There is very little by way of overt politics in this novel. Obviously the central issue of the treatment of immigrants and the children of immigrants is a deeply political one, and the story is also suffused with feminist awareness, disability and other social issues (although only one visible queer relationship, very quiet and in the background). But there isn’t much of left/right politics here, almost no politicians or talk-show hosts or other activists appear to be either slavishly following or cynically playing upon the racist fears of the populace—at least not center stage. Nor do we hear very much from the mouths of the racist majority; this is very much the story of the underclass (albeit 75% told by sympathetic whites rather than the Inks themselves).
This novel is also infused with magic. Mari has her spirit wildcat, and many other Ink characters seem to have supernatural powers of some kind. Del has his earth magic, which becomes stronger as he is physically disempowered later in the story. Even Abbie’s computer hacking is a kind of magic, written as a way for her to find information and interfere with public records at will, rather than a particularly realistic technical skill. But this magic is realistic in a political sense: it does not allow the heroes to supernaturally save the world. In a world full of magical powers and spirits, wicked and hateful people have powers as well as the generous and loving ones, and magic is no more able to reverse the dreadful government policies than are computer hacking or newspaper reporting. Rather the magic represents hope, and it is hope and love and friendship, and resistance with an eye to the big picture and the long term, that give this story any chance of a happy ending.

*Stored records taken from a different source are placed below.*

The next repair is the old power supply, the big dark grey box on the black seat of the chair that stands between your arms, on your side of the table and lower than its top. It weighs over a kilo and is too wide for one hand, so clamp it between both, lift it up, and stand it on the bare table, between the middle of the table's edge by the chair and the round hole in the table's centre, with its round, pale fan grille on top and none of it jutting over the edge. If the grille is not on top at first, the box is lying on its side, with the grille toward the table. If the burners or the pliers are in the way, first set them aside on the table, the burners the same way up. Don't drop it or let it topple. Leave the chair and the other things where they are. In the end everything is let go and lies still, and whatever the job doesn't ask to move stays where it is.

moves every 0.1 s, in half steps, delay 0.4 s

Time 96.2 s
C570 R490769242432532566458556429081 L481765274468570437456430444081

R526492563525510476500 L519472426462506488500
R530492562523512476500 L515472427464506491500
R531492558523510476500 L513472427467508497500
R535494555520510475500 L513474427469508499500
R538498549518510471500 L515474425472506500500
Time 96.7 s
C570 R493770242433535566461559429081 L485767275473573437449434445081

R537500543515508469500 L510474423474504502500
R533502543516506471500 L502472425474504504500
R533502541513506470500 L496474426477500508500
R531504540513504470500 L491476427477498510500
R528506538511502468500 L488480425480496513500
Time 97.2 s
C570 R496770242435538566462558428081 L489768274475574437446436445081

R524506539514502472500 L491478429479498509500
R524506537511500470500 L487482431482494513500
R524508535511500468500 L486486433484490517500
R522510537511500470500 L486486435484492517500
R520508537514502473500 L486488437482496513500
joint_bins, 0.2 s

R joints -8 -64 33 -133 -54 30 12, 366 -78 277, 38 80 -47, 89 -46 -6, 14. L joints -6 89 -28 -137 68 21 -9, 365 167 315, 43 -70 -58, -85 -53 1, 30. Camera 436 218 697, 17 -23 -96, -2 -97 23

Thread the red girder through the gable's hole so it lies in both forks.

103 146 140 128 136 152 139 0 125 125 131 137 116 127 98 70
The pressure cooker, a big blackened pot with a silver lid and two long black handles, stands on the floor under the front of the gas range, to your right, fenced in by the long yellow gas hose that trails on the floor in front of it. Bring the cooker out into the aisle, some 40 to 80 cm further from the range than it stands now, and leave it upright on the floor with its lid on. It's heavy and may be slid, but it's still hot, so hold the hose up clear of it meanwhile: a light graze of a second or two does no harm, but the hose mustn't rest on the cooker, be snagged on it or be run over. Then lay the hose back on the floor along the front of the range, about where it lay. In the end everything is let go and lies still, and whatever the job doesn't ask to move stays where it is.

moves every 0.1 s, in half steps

Ink is not an easy novel to read, emotionally speaking; wonderful characters are introduced and then thrown off narrative cliffs as the world crumbles around them (or killed, or raped, or institutionalized, or crippled, or lose everything they love). All four of the viewpoint characters suffer intolerably, and at times I had to put the book down because I was in danger of crying if I read on. One cannot help but care deeply for these characters, even the non-Inks who relatively speaking have less to fear. But, although there are a few technical problems with the pacing, especially at the beginning, and again, toward the end when climactic events over several years unfold in a small number of pages, this is a very well-balanced novel, neither too gentle nor too unpleasant to be taken seriously, and I cannot recommend it highly enough.